E Sotiriou, Z Apalla, F Maliamani, N Zaparas, D Panagiotidou, D Ioannides
Intraindividual, right-left comparison of topical 5-aminolevulinic acid photodynamic therapy vs. 5% imiquimod cream for actinic keratoses on the upper extremities.
J Eur Acad Dermatol Venereol. 2009 Sep;23(9):1061-5. doi: 10.1111/j.1468-3083.2009.03259.x. Epub 2009 Apr 8.
Abstract/Text
BACKGROUND: Actinic keratoses (AKs) are considered as in situ squamous cell carcinoma. Early and effective treatment is important. Objective To compare the efficacy, cosmetic outcome and patient preference of 5-aminolevulinic acid photodynamic therapy (ALA-PDT) with that of 5% imiquimod (IMIQ) cream in patients with AKs on the dorsa of hands and forearms.

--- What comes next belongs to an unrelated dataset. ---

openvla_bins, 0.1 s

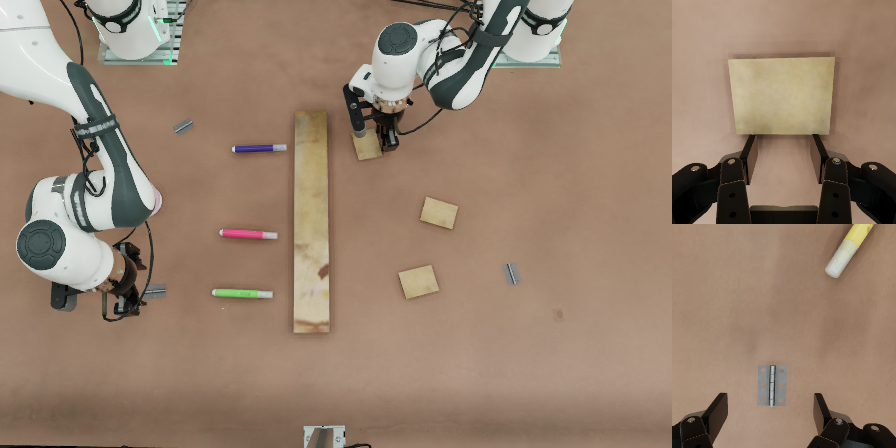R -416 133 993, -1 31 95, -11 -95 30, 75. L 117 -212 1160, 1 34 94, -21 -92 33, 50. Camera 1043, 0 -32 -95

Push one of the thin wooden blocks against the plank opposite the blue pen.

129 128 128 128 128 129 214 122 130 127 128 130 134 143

METHODS: Subjects received two ALA-PDT treatment sessions and one or two courses of imiquimod (three times per week for 4 weeks each). Treatments were randomly allocated to alternate upper extremities. Assessments included lesion response one and six months after treatment, cosmetic outcome evaluated by the investigators and patients' preference 6 months after treatment. Efficacy end point included the individual AK lesion clearance rate.

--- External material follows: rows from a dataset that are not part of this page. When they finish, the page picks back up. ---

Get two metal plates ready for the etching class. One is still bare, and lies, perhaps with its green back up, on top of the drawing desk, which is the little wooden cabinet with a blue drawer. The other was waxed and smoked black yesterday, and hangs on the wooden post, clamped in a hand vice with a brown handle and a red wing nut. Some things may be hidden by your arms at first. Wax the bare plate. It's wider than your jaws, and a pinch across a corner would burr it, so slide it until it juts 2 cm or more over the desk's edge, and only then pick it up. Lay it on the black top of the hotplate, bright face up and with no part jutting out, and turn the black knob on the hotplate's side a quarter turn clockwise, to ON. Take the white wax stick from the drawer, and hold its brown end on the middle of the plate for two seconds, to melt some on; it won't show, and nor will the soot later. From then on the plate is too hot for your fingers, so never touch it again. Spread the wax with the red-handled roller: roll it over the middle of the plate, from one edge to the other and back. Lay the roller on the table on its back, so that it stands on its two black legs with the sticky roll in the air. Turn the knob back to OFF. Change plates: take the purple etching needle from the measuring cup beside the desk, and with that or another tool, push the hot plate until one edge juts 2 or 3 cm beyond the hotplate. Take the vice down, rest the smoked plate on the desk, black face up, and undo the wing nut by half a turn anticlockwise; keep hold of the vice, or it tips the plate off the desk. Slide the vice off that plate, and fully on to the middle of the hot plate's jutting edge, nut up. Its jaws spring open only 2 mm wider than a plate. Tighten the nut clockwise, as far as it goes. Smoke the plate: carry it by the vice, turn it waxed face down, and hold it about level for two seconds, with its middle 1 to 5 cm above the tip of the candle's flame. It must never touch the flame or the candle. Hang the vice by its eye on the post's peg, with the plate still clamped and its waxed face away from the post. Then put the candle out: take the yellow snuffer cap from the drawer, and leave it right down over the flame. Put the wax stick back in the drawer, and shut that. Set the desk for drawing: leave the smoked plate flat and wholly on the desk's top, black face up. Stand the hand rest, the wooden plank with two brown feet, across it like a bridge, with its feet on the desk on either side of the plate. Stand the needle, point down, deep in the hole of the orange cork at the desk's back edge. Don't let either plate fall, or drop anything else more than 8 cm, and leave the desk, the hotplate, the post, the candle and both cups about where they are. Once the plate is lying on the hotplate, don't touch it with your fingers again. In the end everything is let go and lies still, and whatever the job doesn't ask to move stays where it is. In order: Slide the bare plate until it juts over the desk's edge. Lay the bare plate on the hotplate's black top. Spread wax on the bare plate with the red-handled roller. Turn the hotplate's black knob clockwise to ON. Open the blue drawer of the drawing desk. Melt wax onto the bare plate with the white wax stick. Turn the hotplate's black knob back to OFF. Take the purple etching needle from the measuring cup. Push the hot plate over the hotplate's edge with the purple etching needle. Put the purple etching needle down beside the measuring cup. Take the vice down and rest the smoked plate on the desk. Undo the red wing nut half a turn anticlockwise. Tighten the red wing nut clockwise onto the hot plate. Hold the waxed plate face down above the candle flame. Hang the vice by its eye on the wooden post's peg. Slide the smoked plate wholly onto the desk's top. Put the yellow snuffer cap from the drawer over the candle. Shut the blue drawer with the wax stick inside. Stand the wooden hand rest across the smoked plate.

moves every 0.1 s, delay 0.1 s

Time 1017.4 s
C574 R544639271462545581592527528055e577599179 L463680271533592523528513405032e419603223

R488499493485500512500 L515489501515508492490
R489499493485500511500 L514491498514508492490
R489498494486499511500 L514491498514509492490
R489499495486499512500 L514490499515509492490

RESULTS: Thirty patients with 256 lesions were included in the study. At the first follow-up, treatment with ALA-PDT resulted in significantly larger rate of cured lesions relative to 5% IMIQ cream (70.16% vs. 18.26%). At the second follow-up both treatments showed a high rate of cured lesions (65.32% for PDT vs. 55.65% for IMIQ cream). Response rates obtained in grade I lesions were higher for both treatments (71.64% for PDT vs. 72.13% for IMIQ), while treatment with PDT resulted in a significant larger rate of cured grade II lesions (57.89% for PDT vs. 37.03 for IMIQ). Difference in cosmetic outcome was not statistically significant. Results for subject preference favoured ALA-PDT.
CONCLUSIONS: Our study shows that ALA-PDT and 5% IMIQ cream are both attractive treatment options for upper extremities AKs with comparable efficacy and cosmetic outcomes.